- •Lecture 2 – gdp and the Main Indicators of the National Accounts
- •Gdp and the Ways of Its Measuring.
- •Gnp and the Other Indicators Used in National Accounts
- •Nominal & Real gdp. The Price indexes.
- •Gdp and the Ways of Its Measuring
- •Industrial Approach (according to value added)
- •Expenditure approach
- •Income approach
- •2. Gnp and the Other Indicators Used in National Accounting
- •3. Nominal & Real gdp. The Price indexes.
Income approach
GDP = R + I + P + SA + W
here
R: Rents or Rental income - the income that landlords receive, including the imputed rent that homeowners “pay’’ to themselves, less expenses, such as depreciation.
I: Interests or Net interest - the interest domestic businesses pay minus the interest they receive, plus interest earned from foreigners
P: Profits includes Proprietors’ income (the income of noncorporate businesses, such as small farms, mom-and-pop stores, and law partnerships) and Corporate profits - the income of corporations after payments to their workers and creditors.
SA: Statistical Adjustments (corporate income taxes, dividends, undistributed corporate profits, depresiation, indirect taxes)
W: Wages or Compensation of employees - the wages and fringe benefits earned by workers.
NB! the mnemonic, "ripsaw"
GDP per capita: Gross domestic product per capita is the mean value of the output produced per person, which is also the mean income.
GDP per Capita and welfare
GDP per capita (per person) is often used as a measure of a person's welfare. Countries with higher GDP may be more likely to also score highly on other measures of welfare, such as life expectancy.
However, there are serious limitations to the usefulness of GDP as a measure of welfare:
Measures of GDP typically exclude unpaid economic activity, most importantly domestic work such as childcare. This leads to distortions; for example, a paid nanny's income contributes to GDP, but an unpaid parent's time spent caring for children will not, even though they are both carrying out the same economic activity. The value estimation of the goods and services that have no market price is called an imputed value.
Imputations are especially important for determining the value of housing. The Department of Commerce estimates what the market rent for a house would be if it were rented and includes that imputed rent as part of GDP. This imputed rent is included both in the homeowner’s expenditure and in the homeowner’s income.
Imputations also arise in valuing government services. For example, police officers, firefighters, and senators provide services to the public. Giving a value to these services is difficult because they are not sold in a marketplace and therefore do not have a market price.The national income accounts include these services in GDP by valuing them at their cost.That is, the wages of these public servants are used as a measure of the value of their output.
No imputation is made for the value of goods and services sold in the underground economy.The underground economy is the part of the economy that people hide from the government either because they wish to evade taxation or because the activity is illegal.

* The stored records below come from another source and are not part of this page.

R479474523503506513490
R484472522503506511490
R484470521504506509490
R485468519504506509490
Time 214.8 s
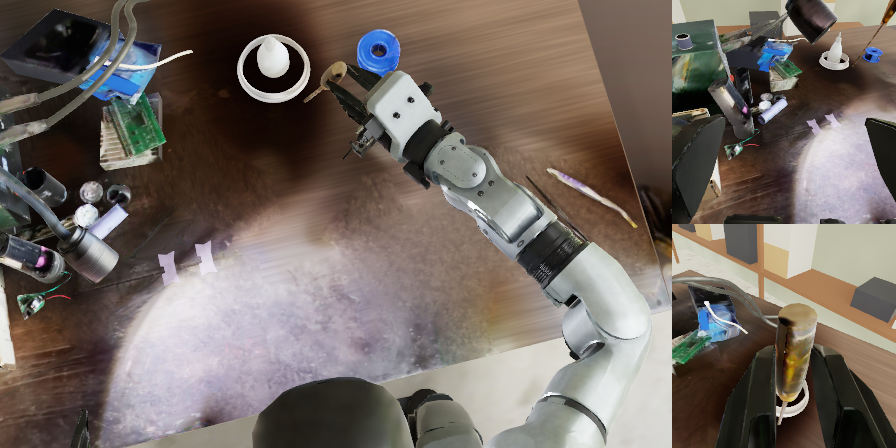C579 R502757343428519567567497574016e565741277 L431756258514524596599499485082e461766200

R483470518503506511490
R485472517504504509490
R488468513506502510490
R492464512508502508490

GDP takes no account of the inputs used to produce the output. For example, if everyone worked for twice the number of hours, then GDP might roughly double, but this does not necessarily mean that workers are better off as they would have less leisure time.
Comparison of GDP from one country to another may be distorted by movements in exchange rates. Measuring national income at purchasing power parity may overcome this problem at the risk of overvaluing basic goods and services, for example subsistence farming.

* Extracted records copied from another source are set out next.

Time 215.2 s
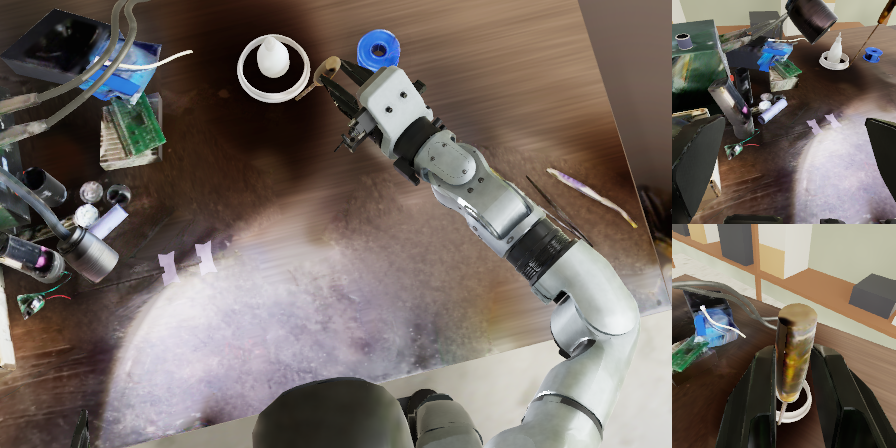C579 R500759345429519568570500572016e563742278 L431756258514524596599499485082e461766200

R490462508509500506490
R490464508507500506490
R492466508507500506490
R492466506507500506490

GDP does not measure factors that affect quality of life, such as the quality of the environment (as distinct from the input value) and security from crime. This leads to distortions - for example, spending on cleaning up an oil spill is included in GDP, but the negative impact of the spill on well-being (e.g. loss of clean beaches) is not measured.
GDP is the mean (average) wealth rather than median (middle-point) wealth. Countries with a skewed income distribution may have a relatively high per-capita GDP while the majority of its citizens have a relatively low level of income, due to concentration of wealth in the hands of a small fraction of the population.
Because of this, other measures of welfare such as the Human Development Index (HDI), Index of Sustainable Economic Welfare (ISEW), Genuine Progress Indicator (GPI), gross national happiness (GNH), and sustainable national income (SNI) are used.